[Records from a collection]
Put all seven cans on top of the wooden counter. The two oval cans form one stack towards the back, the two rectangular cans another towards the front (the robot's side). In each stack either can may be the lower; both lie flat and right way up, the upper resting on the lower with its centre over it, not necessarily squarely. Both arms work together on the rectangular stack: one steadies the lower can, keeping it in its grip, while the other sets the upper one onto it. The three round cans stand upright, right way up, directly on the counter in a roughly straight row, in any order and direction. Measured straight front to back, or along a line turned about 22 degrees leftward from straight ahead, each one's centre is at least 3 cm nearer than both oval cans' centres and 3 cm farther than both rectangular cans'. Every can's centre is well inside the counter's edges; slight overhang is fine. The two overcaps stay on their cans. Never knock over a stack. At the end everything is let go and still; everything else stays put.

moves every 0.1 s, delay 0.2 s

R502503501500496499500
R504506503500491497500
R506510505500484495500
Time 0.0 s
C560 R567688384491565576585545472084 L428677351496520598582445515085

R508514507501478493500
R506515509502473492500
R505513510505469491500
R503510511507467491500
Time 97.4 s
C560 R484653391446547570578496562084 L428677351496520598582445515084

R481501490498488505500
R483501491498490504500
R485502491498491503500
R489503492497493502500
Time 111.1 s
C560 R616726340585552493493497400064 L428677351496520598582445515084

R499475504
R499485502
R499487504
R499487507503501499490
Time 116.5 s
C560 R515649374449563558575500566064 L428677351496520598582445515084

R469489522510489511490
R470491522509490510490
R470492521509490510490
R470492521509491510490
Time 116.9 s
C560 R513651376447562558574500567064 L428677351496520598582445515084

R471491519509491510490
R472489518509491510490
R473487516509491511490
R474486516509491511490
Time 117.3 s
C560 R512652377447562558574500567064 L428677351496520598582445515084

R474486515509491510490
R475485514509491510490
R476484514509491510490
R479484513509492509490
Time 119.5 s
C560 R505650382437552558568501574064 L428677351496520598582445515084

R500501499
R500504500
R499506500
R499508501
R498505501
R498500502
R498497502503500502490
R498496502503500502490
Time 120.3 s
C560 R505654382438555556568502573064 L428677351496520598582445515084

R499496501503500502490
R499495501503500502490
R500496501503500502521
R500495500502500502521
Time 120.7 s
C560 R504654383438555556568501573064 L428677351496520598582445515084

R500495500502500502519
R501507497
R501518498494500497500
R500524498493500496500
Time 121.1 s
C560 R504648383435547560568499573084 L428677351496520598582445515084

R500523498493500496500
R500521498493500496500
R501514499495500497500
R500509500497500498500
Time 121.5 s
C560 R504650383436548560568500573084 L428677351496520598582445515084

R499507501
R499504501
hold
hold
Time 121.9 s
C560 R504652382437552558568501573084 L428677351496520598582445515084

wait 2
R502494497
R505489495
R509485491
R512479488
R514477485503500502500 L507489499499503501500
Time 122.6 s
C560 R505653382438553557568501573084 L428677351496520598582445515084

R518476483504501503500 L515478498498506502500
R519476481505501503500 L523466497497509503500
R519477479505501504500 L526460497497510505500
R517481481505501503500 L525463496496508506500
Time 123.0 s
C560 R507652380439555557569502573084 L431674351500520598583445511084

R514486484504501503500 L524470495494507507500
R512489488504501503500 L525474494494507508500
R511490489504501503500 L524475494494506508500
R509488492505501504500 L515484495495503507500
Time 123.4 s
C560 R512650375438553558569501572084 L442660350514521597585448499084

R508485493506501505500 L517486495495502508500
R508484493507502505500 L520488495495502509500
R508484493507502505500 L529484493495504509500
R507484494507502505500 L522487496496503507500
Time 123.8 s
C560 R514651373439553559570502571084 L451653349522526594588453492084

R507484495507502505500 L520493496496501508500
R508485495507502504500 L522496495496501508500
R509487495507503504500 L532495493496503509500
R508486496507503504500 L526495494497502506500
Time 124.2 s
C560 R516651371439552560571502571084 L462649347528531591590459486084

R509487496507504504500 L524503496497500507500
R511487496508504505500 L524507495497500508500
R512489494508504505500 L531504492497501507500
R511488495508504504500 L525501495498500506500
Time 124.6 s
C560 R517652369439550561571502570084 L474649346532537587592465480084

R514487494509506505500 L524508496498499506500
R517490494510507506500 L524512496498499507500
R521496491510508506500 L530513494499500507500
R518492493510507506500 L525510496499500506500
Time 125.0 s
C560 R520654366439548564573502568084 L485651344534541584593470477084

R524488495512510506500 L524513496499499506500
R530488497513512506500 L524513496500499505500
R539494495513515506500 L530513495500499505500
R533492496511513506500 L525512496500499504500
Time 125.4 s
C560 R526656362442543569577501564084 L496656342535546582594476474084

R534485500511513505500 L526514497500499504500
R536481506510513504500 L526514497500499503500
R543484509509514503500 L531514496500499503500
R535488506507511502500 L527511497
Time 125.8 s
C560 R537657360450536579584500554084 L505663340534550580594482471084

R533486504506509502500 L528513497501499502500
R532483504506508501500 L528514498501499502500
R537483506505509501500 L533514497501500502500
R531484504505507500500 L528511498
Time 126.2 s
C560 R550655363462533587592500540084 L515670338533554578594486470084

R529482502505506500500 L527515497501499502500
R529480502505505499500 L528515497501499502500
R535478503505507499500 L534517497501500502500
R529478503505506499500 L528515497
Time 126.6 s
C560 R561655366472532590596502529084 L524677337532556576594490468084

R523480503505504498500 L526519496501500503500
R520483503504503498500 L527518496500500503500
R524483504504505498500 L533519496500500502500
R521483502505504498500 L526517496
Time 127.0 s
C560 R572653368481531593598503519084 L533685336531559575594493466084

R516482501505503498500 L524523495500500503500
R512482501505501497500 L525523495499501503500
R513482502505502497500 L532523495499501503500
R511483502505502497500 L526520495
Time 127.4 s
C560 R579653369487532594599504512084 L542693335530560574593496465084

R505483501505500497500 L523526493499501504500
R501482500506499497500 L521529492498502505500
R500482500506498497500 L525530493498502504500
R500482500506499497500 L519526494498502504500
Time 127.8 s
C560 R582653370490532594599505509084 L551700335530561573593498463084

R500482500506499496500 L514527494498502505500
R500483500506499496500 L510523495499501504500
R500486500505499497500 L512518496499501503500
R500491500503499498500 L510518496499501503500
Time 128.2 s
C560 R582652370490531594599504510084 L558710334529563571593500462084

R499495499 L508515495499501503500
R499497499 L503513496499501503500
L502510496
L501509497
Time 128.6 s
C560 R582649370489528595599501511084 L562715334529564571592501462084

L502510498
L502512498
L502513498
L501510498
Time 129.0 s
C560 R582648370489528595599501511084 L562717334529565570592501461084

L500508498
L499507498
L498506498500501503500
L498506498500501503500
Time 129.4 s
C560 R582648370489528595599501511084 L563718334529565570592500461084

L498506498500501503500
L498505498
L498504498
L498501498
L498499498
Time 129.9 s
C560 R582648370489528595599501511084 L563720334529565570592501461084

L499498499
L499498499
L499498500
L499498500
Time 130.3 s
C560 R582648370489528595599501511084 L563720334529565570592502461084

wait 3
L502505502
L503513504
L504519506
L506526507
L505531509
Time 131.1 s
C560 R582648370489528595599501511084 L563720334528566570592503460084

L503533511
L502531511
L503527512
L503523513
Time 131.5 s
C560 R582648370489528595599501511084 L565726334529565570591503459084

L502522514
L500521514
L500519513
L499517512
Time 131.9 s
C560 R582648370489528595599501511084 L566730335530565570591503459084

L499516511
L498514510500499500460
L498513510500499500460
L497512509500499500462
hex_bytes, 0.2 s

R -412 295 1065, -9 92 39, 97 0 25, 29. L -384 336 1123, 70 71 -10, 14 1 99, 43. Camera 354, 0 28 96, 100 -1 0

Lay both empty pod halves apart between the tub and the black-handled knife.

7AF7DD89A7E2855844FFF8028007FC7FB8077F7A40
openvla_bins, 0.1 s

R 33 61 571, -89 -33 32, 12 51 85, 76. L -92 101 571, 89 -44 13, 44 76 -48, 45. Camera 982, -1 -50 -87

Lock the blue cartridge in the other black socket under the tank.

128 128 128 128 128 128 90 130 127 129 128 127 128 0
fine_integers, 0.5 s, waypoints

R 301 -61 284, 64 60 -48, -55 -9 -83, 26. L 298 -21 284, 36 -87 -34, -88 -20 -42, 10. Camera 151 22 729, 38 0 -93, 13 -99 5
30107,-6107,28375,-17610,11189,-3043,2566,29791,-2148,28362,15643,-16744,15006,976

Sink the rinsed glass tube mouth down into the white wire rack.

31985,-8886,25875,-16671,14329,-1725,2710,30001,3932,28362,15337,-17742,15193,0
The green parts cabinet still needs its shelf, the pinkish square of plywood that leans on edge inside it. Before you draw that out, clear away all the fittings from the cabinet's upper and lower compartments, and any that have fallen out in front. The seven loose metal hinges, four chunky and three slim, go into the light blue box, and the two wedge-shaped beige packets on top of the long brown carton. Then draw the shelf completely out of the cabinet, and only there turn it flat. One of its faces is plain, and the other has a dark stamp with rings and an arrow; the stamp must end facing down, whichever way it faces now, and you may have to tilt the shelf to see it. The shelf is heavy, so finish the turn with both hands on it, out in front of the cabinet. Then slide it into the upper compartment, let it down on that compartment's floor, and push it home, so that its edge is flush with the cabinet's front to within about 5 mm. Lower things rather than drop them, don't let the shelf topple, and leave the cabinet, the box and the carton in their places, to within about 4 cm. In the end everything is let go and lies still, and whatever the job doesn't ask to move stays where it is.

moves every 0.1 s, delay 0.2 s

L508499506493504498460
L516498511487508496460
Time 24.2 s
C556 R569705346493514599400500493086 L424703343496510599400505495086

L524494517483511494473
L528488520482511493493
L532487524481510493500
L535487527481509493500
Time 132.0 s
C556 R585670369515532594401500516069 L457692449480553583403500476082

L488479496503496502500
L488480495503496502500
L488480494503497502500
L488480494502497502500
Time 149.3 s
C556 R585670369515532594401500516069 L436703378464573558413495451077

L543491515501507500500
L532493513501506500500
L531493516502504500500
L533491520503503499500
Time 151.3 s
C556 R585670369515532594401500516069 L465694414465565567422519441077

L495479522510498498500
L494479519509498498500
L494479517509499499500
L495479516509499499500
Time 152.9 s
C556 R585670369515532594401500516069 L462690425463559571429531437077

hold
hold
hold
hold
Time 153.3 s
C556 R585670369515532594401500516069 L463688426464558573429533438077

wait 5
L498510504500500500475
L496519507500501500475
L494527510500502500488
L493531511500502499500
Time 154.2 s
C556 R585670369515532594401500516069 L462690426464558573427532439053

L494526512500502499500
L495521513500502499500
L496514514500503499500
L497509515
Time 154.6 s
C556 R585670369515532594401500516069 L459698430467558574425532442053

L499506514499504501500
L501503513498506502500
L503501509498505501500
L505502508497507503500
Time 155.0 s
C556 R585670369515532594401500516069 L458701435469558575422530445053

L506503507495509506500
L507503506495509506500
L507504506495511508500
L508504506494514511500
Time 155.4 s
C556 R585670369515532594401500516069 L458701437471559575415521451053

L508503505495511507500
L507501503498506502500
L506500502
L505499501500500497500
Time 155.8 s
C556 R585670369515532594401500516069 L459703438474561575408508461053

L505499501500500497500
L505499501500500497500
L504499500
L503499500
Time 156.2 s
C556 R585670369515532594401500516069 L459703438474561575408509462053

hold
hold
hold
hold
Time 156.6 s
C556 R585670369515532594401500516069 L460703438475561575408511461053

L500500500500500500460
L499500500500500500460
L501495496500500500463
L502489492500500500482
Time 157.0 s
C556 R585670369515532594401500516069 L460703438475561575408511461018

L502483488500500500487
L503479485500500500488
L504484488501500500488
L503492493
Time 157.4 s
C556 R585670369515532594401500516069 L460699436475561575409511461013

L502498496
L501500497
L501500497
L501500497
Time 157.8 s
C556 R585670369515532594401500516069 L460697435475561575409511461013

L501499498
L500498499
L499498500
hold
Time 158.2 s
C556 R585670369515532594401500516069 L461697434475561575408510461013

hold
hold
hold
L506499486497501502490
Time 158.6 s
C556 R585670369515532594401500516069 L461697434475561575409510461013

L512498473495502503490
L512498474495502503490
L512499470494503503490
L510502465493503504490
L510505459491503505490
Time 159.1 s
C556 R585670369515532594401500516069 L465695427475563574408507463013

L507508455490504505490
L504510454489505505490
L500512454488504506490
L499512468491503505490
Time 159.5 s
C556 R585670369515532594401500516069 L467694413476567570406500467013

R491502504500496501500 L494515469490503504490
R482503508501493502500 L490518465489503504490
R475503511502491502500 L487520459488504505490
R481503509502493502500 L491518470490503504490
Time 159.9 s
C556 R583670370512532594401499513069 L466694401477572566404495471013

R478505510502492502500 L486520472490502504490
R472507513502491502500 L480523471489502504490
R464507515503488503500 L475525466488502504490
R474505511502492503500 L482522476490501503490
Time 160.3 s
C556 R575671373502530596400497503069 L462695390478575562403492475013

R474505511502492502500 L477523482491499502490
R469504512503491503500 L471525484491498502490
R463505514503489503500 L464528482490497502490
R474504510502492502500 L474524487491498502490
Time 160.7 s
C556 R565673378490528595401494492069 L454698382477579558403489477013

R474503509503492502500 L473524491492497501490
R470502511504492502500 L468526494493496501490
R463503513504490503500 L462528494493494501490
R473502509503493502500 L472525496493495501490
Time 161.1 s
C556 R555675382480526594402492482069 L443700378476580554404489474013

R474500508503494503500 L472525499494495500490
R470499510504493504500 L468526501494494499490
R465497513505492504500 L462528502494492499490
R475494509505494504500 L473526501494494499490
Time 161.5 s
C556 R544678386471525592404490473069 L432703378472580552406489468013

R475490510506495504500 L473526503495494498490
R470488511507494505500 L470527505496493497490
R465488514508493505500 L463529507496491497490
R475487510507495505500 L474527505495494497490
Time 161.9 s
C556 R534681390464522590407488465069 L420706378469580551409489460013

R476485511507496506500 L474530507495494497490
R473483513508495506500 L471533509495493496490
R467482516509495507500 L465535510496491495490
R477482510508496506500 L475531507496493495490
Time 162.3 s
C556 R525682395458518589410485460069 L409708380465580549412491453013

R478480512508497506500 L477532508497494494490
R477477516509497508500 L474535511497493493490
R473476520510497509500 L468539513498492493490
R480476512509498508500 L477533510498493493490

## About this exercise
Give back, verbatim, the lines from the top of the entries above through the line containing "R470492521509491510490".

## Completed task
Put all seven cans on top of the wooden counter. The two oval cans form one stack towards the back, the two rectangular cans another towards the front (the robot's side). In each stack either can may be the lower; both lie flat and right way up, the upper resting on the lower with its centre over it, not necessarily squarely. Both arms work together on the rectangular stack: one steadies the lower can, keeping it in its grip, while the other sets the upper one onto it. The three round cans stand upright, right way up, directly on the counter in a roughly straight row, in any order and direction. Measured straight front to back, or along a line turned about 22 degrees leftward from straight ahead, each one's centre is at least 3 cm nearer than both oval cans' centres and 3 cm farther than both rectangular cans'. Every can's centre is well inside the counter's edges; slight overhang is fine. The two overcaps stay on their cans. Never knock over a stack. At the end everything is let go and still; everything else stays put.

moves every 0.1 s, delay 0.2 s

R502503501500496499500
R504506503500491497500
R506510505500484495500
Time 0.0 s
C560 R567688384491565576585545472084 L428677351496520598582445515085

R508514507501478493500
R506515509502473492500
R505513510505469491500
R503510511507467491500
Time 97.4 s
C560 R484653391446547570578496562084 L428677351496520598582445515084

R481501490498488505500
R483501491498490504500
R485502491498491503500
R489503492497493502500
Time 111.1 s
C560 R616726340585552493493497400064 L428677351496520598582445515084

R499475504
R499485502
R499487504
R499487507503501499490
Time 116.5 s
C560 R515649374449563558575500566064 L428677351496520598582445515084

R469489522510489511490
R470491522509490510490
R470492521509490510490
R470492521509491510490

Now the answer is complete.